The approximation of the integrand may not be accurate and it can lead to higher numerical errors in the integration.

Composite

Approximate integrand as a piecewise-quadratic polynomial. As the quadratic polynomial has 3 unknowns, they must be evaluated at 3 points.
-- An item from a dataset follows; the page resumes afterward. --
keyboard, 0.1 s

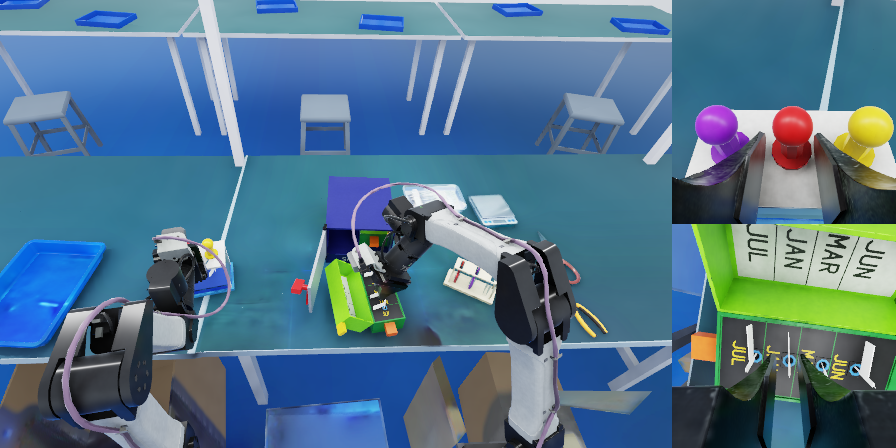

The $3^{rd}$ point is the midpoint of the interval denoted by $i+\frac{1}{2}$.

$L_i(\tau)=a\tau^2+b\tau+c$

$L_i=a0^2+b0+c=c$

$L_{i+1}=ah^2+bh+c=ah^2+bh+L_i$

$L_{i+1/2}=\dfrac{ah^2}{4}+\dfrac{bh}{2}+L_i$

In matrix form, the $2^{nd}$ and $3^{rd}$ equations can be written as, \(\begin{equation} \begin{bmatrix} a\\ b \end{bmatrix}=\dfrac{4}{(h^3)} \begin{bmatrix} \dfrac{h}{2}&-h\\ \dfrac{-h^2}{4}&{h}^{2} \end{bmatrix} \begin{bmatrix} L_{i+1}-L_i\\ L_{i+\frac{1}{2}}-L_i \end{bmatrix}= \begin{bmatrix} \dfrac{2}{h^2}&\dfrac{-4}{h^2}\\ \dfrac{-1}{h}&\dfrac{4}{h} \end{bmatrix} \begin{bmatrix} L_{i+1}-L_i\\ L_{i+\frac{1}{2}}-L_i \end{bmatrix} \end{equation}\)

The integral evaluates to as

$\int L_t(\tau)d\tau=\dfrac{a\tau^3}{3}+\dfrac{b\tau^2}{2}+c\tau+C$

$\int_{0}^{h} L_t(\tau)d\tau=\dfrac{ah^3}{3}+\dfrac{bh^2}{2}+ch$

\[\begin{aligned} \int_{0}^{h} L_t(\tau)d\tau &= L_ih+ \begin{bmatrix} \dfrac{h^3}{3} &\dfrac{h^2}{2} \end{bmatrix} \begin{bmatrix} a \\ b \end{bmatrix} \\ &=L_ih+ \begin{bmatrix} \dfrac{h^3}{3} &\dfrac{h^2}{2} \end{bmatrix} \begin{bmatrix} \dfrac{2}{h^2}&\dfrac{-4}{h^2}\\ \dfrac{-1}{h}&\dfrac{4}{h} \end{bmatrix} \begin{bmatrix} L_{i+1}-L_i\\ L_{i+\frac{1}{2}}-L_i \end{bmatrix}\\ &= L_ih+ h \begin{bmatrix} (\dfrac{2}{3}-\dfrac{1}{2}) & (2-\dfrac{4}{3}) \end{bmatrix} \begin{bmatrix} L_{i+1}-L_i\\ L_{i+\frac{1}{2}}-L_i \end{bmatrix}\\ &= L_ih+ h \begin{bmatrix} \dfrac{1}{6} & \dfrac{2}{3} \end{bmatrix} \begin{bmatrix} L_{i+1}-L_i\\ L_{i+\frac{1}{2}}-L_i \end{bmatrix}\\ &= h\left(\dfrac{6}{6}L_i+ -\dfrac{5}{6}L_i+\dfrac{1}{6}L_{i+1}+\dfrac{2}{3}L_{i+1}\right)\\ &= h\left(\dfrac{1}{6}L_i+\dfrac{1}{6}L_{i+1}+\dfrac{4}{6}L_{i+1/2}\right)\\ &=\dfrac{h}{6}\left(L_i+4L_{i+1/2}+L_{i+1}\right) \end{aligned}\]

Limitations

The method can be extended to higher degree polynomial but it will suffer from runge phenomemon and ill-conditioning. This can be avoided using optimally chosen non-uniform grid points.